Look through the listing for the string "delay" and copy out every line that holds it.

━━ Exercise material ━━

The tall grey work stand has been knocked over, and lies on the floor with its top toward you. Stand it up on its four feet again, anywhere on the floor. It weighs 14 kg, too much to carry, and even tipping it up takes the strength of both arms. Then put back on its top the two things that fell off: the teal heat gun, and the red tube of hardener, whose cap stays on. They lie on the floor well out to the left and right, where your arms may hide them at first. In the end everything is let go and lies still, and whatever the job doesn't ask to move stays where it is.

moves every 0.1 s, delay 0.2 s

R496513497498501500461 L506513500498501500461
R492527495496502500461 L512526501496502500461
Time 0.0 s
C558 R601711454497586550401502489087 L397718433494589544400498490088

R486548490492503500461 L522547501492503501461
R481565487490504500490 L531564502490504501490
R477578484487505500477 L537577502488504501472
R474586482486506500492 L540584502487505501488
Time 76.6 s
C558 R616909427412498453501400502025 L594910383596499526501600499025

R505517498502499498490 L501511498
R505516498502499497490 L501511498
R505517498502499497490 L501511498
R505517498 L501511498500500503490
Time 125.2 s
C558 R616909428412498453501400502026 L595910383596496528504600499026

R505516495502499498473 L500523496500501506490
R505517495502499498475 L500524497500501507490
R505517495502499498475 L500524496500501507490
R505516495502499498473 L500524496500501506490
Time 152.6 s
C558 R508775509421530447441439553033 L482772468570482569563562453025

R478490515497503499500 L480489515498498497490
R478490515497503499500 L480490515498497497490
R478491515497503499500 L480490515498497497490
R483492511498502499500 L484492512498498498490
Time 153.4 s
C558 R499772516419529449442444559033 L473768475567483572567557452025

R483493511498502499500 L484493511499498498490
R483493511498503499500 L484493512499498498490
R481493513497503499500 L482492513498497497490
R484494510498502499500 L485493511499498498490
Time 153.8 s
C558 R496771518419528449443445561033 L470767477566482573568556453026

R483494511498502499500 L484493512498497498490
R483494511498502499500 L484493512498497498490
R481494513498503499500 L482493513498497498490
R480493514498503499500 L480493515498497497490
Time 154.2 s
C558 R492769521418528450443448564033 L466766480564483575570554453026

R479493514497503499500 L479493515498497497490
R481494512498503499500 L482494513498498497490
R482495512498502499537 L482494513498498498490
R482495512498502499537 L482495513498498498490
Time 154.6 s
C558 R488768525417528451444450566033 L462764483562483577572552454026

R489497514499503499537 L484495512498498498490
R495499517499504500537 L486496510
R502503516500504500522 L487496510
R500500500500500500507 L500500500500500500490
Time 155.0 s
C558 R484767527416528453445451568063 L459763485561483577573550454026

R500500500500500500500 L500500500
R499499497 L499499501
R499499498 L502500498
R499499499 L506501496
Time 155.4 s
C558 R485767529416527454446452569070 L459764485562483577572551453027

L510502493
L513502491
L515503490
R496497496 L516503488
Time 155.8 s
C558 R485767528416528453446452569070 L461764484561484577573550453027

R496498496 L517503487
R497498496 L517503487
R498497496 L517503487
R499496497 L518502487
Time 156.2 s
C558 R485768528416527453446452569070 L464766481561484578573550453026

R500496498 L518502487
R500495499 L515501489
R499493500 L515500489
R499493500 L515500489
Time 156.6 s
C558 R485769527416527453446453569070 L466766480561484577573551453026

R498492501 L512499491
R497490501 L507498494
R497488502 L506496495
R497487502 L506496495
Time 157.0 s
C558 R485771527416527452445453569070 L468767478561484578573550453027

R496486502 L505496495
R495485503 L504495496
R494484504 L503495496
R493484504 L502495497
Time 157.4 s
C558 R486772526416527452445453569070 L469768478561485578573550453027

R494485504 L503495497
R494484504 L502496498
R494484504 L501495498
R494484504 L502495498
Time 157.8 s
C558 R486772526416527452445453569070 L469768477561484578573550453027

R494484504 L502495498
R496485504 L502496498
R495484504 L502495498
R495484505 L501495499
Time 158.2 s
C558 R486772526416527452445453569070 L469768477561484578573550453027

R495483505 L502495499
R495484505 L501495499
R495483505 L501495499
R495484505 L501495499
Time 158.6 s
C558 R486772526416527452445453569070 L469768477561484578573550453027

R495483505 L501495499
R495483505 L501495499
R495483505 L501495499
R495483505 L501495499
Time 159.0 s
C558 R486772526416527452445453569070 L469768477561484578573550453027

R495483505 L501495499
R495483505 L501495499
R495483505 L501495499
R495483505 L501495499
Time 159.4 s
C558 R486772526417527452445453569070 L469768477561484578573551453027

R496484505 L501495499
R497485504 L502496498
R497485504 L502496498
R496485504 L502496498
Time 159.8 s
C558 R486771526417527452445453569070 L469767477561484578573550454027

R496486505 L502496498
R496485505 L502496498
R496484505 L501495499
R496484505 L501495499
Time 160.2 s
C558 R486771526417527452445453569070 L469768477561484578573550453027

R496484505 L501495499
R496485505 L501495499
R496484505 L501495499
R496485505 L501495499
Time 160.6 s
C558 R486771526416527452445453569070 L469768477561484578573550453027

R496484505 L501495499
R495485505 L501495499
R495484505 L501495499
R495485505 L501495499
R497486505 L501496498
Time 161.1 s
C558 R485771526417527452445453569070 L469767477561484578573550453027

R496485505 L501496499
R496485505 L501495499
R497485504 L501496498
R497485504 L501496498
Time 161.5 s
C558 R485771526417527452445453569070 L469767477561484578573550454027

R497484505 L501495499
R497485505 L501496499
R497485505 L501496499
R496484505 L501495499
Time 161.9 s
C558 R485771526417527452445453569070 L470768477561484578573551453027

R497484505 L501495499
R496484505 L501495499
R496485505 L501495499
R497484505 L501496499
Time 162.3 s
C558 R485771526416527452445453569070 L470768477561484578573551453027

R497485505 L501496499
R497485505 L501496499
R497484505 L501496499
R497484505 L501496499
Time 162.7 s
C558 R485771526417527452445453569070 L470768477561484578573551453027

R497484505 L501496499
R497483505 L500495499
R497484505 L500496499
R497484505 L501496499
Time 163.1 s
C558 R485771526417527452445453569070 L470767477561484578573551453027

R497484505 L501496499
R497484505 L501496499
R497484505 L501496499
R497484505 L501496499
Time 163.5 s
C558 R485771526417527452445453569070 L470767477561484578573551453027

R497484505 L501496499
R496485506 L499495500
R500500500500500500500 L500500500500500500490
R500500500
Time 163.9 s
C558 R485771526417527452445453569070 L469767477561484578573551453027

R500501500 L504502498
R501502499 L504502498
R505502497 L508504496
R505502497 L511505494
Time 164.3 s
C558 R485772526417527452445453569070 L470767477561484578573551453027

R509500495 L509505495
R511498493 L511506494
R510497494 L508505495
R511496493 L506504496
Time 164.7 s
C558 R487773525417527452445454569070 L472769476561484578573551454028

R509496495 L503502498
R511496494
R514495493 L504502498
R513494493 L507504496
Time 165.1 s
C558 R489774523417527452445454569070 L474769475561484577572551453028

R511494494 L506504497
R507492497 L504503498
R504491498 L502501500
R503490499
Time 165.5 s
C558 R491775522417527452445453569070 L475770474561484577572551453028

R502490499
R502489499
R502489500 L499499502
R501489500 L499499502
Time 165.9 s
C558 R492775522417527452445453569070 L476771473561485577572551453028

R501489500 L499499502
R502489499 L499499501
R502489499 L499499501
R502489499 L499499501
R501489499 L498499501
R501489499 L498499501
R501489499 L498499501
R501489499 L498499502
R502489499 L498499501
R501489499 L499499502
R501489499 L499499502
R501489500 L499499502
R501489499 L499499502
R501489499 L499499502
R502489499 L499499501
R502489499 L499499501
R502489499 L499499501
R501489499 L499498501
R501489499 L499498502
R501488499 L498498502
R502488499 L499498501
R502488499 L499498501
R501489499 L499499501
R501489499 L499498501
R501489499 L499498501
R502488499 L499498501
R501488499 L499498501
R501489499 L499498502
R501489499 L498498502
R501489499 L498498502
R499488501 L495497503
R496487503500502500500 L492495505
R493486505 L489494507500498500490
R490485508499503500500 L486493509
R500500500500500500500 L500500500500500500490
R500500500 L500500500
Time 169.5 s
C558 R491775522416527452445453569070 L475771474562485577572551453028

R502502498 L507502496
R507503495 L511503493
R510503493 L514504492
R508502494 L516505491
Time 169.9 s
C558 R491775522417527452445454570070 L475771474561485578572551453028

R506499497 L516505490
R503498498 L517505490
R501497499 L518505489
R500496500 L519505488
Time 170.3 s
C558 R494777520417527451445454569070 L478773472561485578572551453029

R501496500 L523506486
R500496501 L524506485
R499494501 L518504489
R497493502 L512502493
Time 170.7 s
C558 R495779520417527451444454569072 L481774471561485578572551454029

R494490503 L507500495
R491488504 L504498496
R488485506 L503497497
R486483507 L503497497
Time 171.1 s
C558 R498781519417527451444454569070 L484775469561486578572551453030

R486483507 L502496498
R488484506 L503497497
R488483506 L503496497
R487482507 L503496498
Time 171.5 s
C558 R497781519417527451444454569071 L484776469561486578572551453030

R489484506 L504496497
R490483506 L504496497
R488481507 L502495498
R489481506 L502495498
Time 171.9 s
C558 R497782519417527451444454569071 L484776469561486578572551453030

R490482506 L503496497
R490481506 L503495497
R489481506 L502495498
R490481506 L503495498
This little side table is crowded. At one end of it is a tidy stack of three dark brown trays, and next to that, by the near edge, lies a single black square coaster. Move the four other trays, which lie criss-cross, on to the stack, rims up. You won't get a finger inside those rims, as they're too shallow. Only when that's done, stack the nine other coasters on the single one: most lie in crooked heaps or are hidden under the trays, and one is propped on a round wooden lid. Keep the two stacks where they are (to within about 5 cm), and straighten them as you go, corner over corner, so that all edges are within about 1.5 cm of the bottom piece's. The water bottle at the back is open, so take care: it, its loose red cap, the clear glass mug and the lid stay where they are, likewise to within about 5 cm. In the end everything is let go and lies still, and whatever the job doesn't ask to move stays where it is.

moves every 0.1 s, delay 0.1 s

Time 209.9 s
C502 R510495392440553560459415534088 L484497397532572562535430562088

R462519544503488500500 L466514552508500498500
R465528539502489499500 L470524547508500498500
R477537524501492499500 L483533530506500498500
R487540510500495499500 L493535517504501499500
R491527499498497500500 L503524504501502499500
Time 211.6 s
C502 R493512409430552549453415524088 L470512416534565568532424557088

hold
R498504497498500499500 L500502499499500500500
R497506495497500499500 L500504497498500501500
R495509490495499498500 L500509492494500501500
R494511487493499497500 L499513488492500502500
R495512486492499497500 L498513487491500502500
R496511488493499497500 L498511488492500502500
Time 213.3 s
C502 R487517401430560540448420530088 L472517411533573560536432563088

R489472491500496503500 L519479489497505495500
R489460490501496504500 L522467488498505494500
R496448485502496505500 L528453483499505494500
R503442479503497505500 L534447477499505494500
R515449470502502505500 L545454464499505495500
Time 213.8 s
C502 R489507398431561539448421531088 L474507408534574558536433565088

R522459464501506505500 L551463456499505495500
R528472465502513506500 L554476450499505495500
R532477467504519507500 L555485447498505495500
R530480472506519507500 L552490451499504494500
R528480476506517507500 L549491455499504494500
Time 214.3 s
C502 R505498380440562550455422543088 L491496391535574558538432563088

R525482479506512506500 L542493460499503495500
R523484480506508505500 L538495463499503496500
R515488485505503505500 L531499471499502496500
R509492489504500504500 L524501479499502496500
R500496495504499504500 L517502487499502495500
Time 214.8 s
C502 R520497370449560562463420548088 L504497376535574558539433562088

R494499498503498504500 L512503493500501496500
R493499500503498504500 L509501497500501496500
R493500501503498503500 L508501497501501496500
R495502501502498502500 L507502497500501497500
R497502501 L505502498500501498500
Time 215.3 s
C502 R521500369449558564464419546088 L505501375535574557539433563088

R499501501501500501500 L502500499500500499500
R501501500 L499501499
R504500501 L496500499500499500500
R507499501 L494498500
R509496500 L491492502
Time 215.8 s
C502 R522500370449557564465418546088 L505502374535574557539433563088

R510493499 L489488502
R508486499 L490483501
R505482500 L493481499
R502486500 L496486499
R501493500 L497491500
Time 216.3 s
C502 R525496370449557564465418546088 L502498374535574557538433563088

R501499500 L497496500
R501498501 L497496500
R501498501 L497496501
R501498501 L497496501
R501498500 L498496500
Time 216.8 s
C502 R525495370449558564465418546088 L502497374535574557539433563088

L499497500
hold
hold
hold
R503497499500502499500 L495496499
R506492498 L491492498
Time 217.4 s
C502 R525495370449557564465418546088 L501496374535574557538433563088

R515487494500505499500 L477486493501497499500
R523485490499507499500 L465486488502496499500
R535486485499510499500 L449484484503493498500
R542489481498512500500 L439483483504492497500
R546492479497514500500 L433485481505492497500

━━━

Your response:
moves every 0.1 s, delay 0.2 s
moves every 0.1 s, delay 0.1 s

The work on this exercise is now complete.